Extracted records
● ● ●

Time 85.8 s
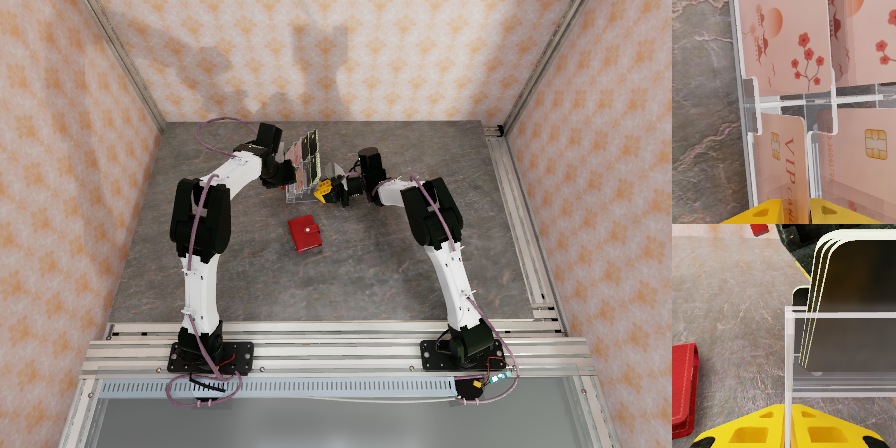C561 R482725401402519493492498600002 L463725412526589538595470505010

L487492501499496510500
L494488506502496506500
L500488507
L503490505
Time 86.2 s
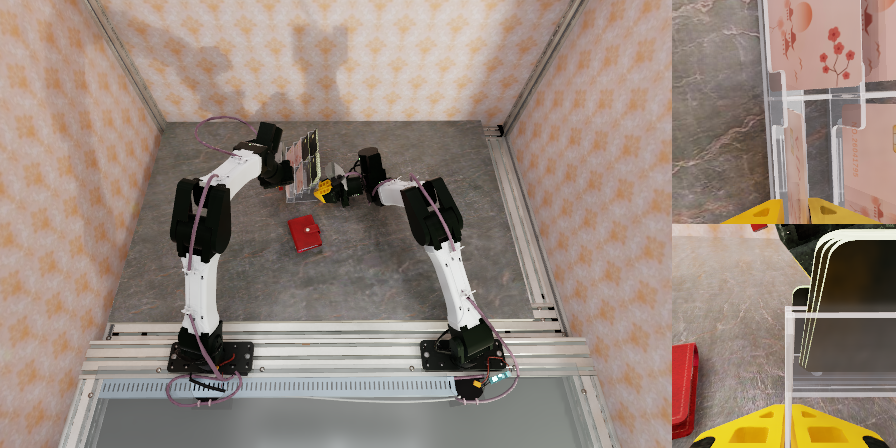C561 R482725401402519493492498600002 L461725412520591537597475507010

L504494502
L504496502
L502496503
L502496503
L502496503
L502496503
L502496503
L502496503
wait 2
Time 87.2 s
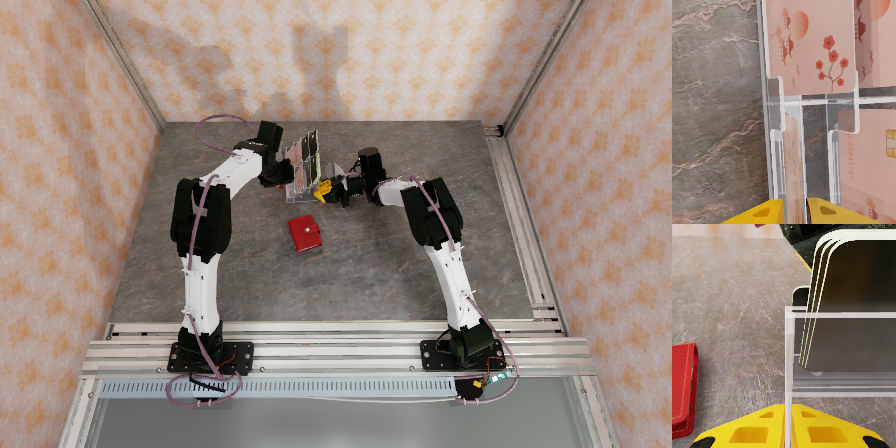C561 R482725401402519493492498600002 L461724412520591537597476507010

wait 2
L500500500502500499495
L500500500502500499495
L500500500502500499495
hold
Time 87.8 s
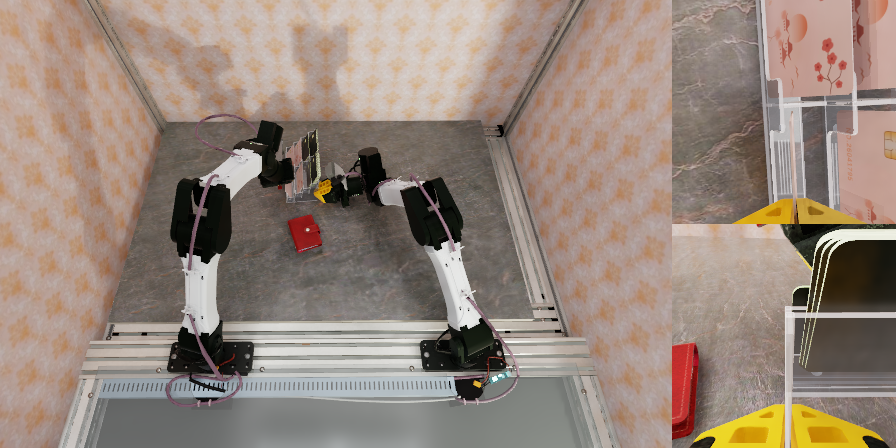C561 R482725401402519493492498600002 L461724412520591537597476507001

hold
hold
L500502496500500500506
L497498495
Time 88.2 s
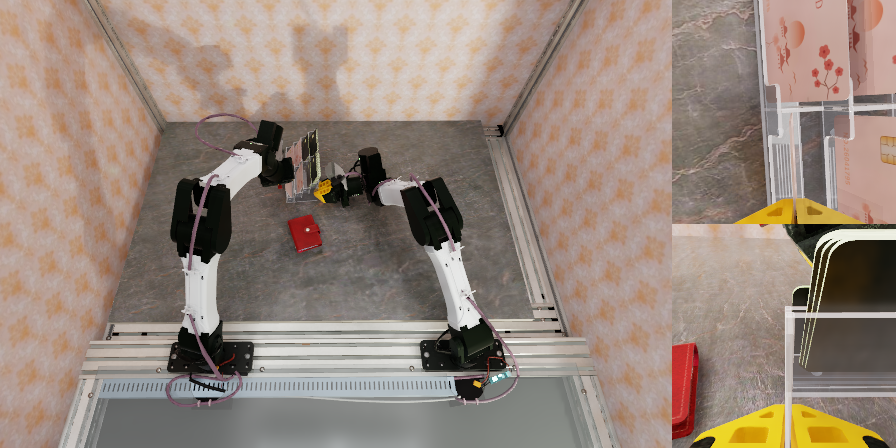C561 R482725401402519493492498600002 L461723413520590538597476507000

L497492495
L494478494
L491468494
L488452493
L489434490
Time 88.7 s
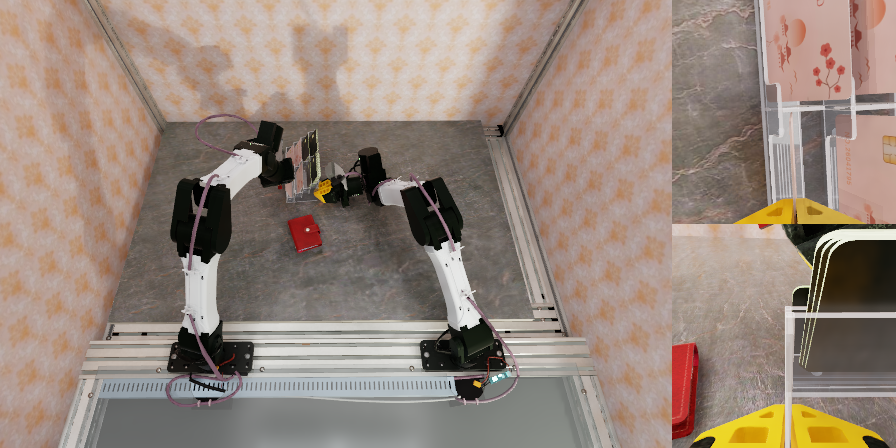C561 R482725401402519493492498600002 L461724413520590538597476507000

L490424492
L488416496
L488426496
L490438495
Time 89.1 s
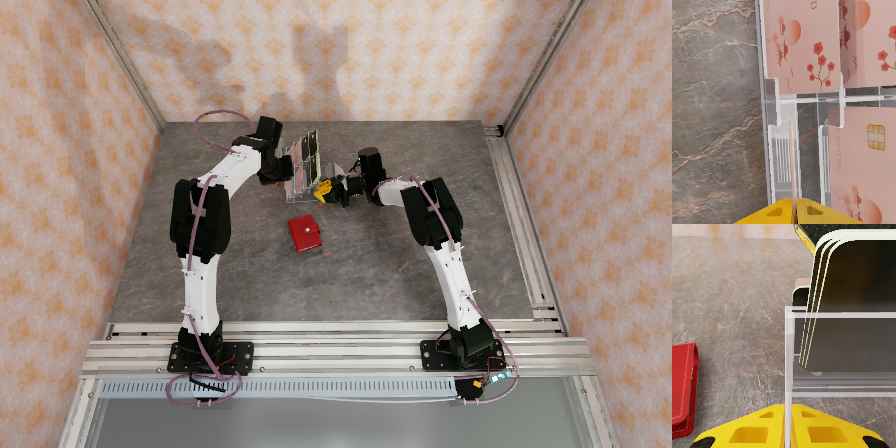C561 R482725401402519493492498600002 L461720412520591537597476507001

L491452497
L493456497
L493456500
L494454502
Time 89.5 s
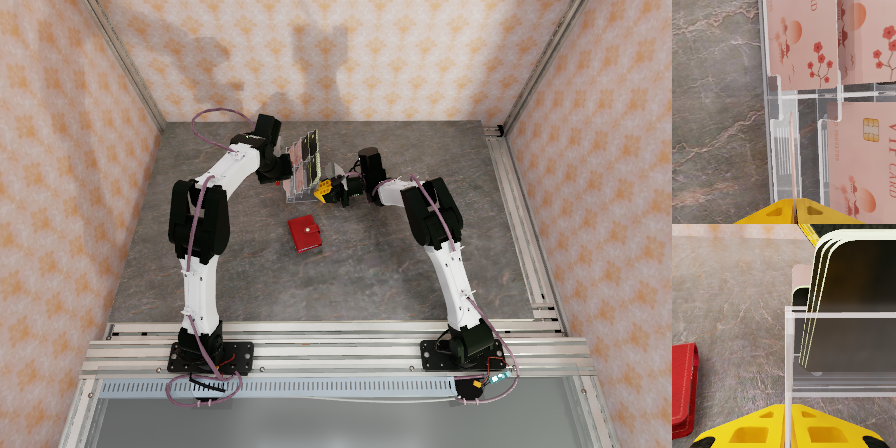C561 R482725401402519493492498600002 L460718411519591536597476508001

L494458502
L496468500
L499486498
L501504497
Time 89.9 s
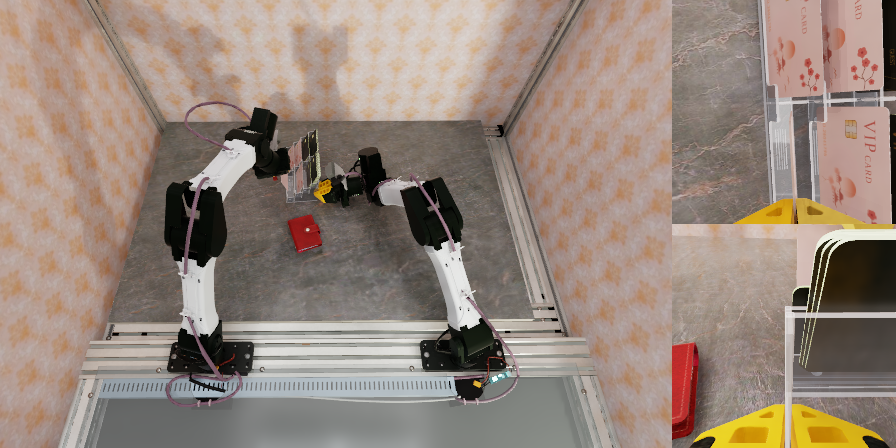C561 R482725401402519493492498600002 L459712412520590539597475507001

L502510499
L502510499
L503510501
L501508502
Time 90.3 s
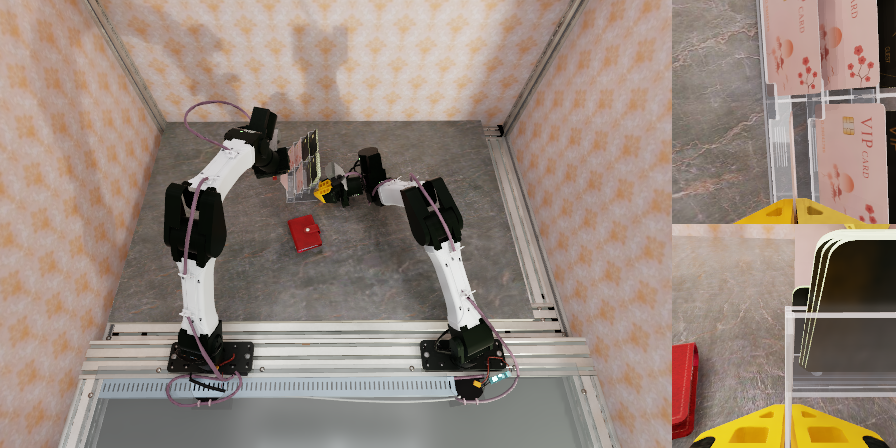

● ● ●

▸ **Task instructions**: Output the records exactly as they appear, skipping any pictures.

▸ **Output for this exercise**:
Time 85.8 s
C561 R482725401402519493492498600002 L463725412526589538595470505010

L487492501499496510500
L494488506502496506500
L500488507
L503490505
Time 86.2 s
C561 R482725401402519493492498600002 L461725412520591537597475507010

L504494502
L504496502
L502496503
L502496503
L502496503
L502496503
L502496503
L502496503
wait 2
Time 87.2 s
C561 R482725401402519493492498600002 L461724412520591537597476507010

wait 2
L500500500502500499495
L500500500502500499495
L500500500502500499495
hold
Time 87.8 s
C561 R482725401402519493492498600002 L461724412520591537597476507001

hold
hold
L500502496500500500506
L497498495
Time 88.2 s
C561 R482725401402519493492498600002 L461723413520590538597476507000

L497492495
L494478494
L491468494
L488452493
L489434490
Time 88.7 s
C561 R482725401402519493492498600002 L461724413520590538597476507000

L490424492
L488416496
L488426496
L490438495
Time 89.1 s
C561 R482725401402519493492498600002 L461720412520591537597476507001

L491452497
L493456497
L493456500
L494454502
Time 89.5 s
C561 R482725401402519493492498600002 L460718411519591536597476508001

L494458502
L496468500
L499486498
L501504497
Time 89.9 s
C561 R482725401402519493492498600002 L459712412520590539597475507001

L502510499
L502510499
L503510501
L501508502
Time 90.3 s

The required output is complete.